The partnership will initially prioritize investments in the data center sector, but is also expected to explore other segments of digital infrastructure in the future, including macro towers, fiber, small cell, and edge infrastructure.


The Saudi Water Partnership Company (SWPC) is seeking proposals to develop a cluster of small sewage treatment plant (SSTPs) as PPPs. The Saudi Water Partnership Company has issued requests for proposals (RFPs) for the design, build and finance of 12 SSTPs and an accompanying 1,348 km collection network in the southern region of Jazan.

The project, initially for 20 SSTPs but since reduced in scope, is due to deliver a total capacity of 74,700 m3/day, with the expected operational timeline set for the third quarter of 2028.


Saudi Arabia’s National Center for Privatization (NCP) has signed a cooperation agreement with the Industrial and Commercial Bank of China (ICBC). The agreement will help attract potential investors from ICBC’s client base who are interested in exploring the privatisation and PPP opportunities in Saudi Arabia. It will also help ICBC strengthen the bank’s engagement in providing financial advisory services for PPPs.

NCP and ICBC will also cooperate on the organisation of local and international events and promote knowledge sharing and teaming in various areas, including project financing.


ACWA Power-backed NEOM Green Hydrogen Company (NGHC) has reached financial close on the world’s largest green ammonia project with the backing of over 23 lenders. NGHC, which is jointly owned by ACWA Power, New York-listed Air Products and NEOM, raised USD 6.1 Bn (EUR 5.6 Bn) of non-recourse financing from a consortium of local and international banks for the USD 8.4 Bn project.

Total financing consists of USD 5.85 Bn of senior debt and USD 475 Mn of mezzanine debt facilities. Saudi Arabia’s National Development Fund provided USD 1.5 Bn on behalf of the National Infrastructure Fund, while Saudi Industrial Development Fund provided USD 1.25 Bn.

The plant, which is currently being built at Oxagon, in Saudi Arabia’s NEOM region, will integrate up to 4 GW of solar and wind energy to produce up to 600 tonnes per day of carbon-free hydrogen by the end of 2026, in the form of green ammonia. NGHC has secured an exclusive 30-year off-take agreement with Air Products, with the latter having also in place EPC agreements worth USD 6.7 Bn for the mega-project.

June 2023


Saudi Arabia has awarded a public-private partnership (PPP) in the healthcare sector promoting a diagnostic imaging project that will benefit more 1.5 Mn patients across 7n hospitals, to Altakassusi Alliance Medical.

The IFC supported project, awarded by the Ministry of Health following an open tender, will help deliver better radiology and imaging services. It will also offer the country’s first truly collaborative network to support staff across each of the hospitals, which will greatly enhance the quality of care provided in more remote parts of the kingdom.

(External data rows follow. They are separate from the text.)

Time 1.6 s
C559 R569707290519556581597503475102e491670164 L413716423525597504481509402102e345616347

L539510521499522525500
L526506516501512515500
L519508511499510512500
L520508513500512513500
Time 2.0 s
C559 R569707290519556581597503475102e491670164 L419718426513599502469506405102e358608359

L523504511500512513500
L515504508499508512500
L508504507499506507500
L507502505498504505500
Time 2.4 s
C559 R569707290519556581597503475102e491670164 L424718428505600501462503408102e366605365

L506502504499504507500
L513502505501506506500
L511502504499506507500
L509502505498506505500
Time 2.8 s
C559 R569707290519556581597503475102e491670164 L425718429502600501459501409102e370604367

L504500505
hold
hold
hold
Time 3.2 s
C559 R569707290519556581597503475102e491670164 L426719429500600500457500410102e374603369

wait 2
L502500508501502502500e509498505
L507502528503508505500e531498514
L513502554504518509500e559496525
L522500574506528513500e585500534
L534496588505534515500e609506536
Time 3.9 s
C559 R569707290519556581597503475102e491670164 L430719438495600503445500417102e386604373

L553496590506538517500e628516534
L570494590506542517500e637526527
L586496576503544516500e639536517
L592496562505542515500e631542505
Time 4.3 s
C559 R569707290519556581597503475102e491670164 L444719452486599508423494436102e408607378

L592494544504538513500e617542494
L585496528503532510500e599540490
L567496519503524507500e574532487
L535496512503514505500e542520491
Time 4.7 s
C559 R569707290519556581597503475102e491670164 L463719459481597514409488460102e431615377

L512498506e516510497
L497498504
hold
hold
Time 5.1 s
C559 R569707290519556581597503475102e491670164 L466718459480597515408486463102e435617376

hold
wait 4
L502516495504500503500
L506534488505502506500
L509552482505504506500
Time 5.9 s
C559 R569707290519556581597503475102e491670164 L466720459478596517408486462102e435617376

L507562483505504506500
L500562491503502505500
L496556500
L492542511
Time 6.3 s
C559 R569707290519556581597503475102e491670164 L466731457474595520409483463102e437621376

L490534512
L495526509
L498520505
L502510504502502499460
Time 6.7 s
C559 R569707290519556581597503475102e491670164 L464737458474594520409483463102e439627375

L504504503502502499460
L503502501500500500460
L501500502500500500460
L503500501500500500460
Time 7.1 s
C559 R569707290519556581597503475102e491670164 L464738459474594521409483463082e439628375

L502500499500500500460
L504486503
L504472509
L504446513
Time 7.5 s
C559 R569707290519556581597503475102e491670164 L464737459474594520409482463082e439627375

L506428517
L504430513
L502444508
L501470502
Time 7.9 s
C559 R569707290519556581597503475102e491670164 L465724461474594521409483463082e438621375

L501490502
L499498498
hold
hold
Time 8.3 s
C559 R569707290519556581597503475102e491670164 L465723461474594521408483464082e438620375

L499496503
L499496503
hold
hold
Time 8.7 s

Altakassusi Alliance Medical will work with more than 450 staff and will be responsible for managing patient services in the hospitals’ respective radiology and nuclear medicine departments. Through Altakassusi Alliance Medical’s 10-year capital investment plan, the PPP will improve the quality and efficiency of medical imaging services by introducing new information and technology capabilities, while helping to maintain or replace vital equipment when required. In addition, healthcare workers will be given training and development opportunities to hone their skills in line with global best practices.